Bayram sabahı için gece kalkarak yemek hazırlamaya başladıklarını vurgulayan Nimet Satılmış ise, "9 kardeşiz. Bayram sabahı için gece yemek hazırlardık. Bayram sabahlarına çok sevinirdik. Evimizin önünü temizler mezarlara giderdik" şeklinde konuştu.

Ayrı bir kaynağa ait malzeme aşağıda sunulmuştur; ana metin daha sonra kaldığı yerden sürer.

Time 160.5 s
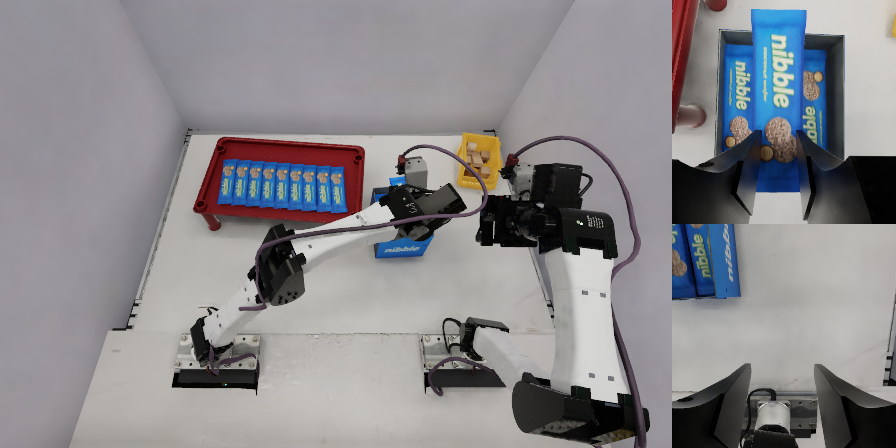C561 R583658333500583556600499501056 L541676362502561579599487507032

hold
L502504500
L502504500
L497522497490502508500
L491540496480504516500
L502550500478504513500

"El öpülürdü; şimdi öyle bir şey yok"
Bayramlarda bütün evlerin kapısının çalındığını ve bayramlarının kutlandığını kaydeden Fadime Satılmış, "Bayramlarda herkes yürüyerek gezerdi. Hiçbir ev boş geçilmezdi. El öpülürdü. Şimdi öyle bir şey yok. Akşama kadar evde duruyorlar. Kimse gelmez. Eski bayramlar iyiydi. Eski Ramazanlar yok. Bugünkü Ramazanlarda eskiyi tutmaz. Kendimizi kollamamız lazım. Kendimizi bu virüsten uzak tutmamız lazım" diye konuştu.
Hacer Satılmış da, eski Ramazanların artık olmadığını söyleyerek, "Eski bayramlar yok şimdi. Eski Ramazanlar yok. Eskiden sevgiler, güzellikler, saygı vardı. Çocuklar büyüklerini tanırdı" ifadelerini kullandı.
"Artık üst kattaki komşuyu alt kattaki komşu tanımıyor"
Muhittin Satılmış, çocukluk yıllarındaki Ramazanların çok daha farklı olduğunu belirterek, "Bizim çocukluk yıllarımızda bayramlar bugüne nazaran çok daha farklıydı. Eski Ramazanlarda bizi bahçelere, orman kenarlarına gönderirler orada kuru odun, çalı parçası yapardık. Annelerimiz, babalarımız gece sahurda kalktığında ocak yakardılar ve yemek hazırlardılar" dedi.
Bayramlarda mezarların ziyaret edilmesi gerektiğinin altını çizen Ali Kemal Bekar ise "Camiye giderdik, mezarları ziyaret ederdik. Bayramlarda mezarlar ziyaret edilir. O günlerdeki gençliğimi arıyorum" şeklinde konuştu.
Bayram sabahını beklemenin bir heyecan olduğunu kaydeden Haydar Bayraktar Keskin de "Sabahtan kalkarsın kıyafetlerini giyer bayram namazını kılardın. Namazdan sonra köye girerdik yaşlıların ellerini öperdik. Bayramlarını kutlardık. Artık üst kattaki komşuyu alt kattaki komşu tanımıyor. Eskiden yan komşu fasülye pişirse öteki komşuya gönderirdi" ifadelerini kullandı.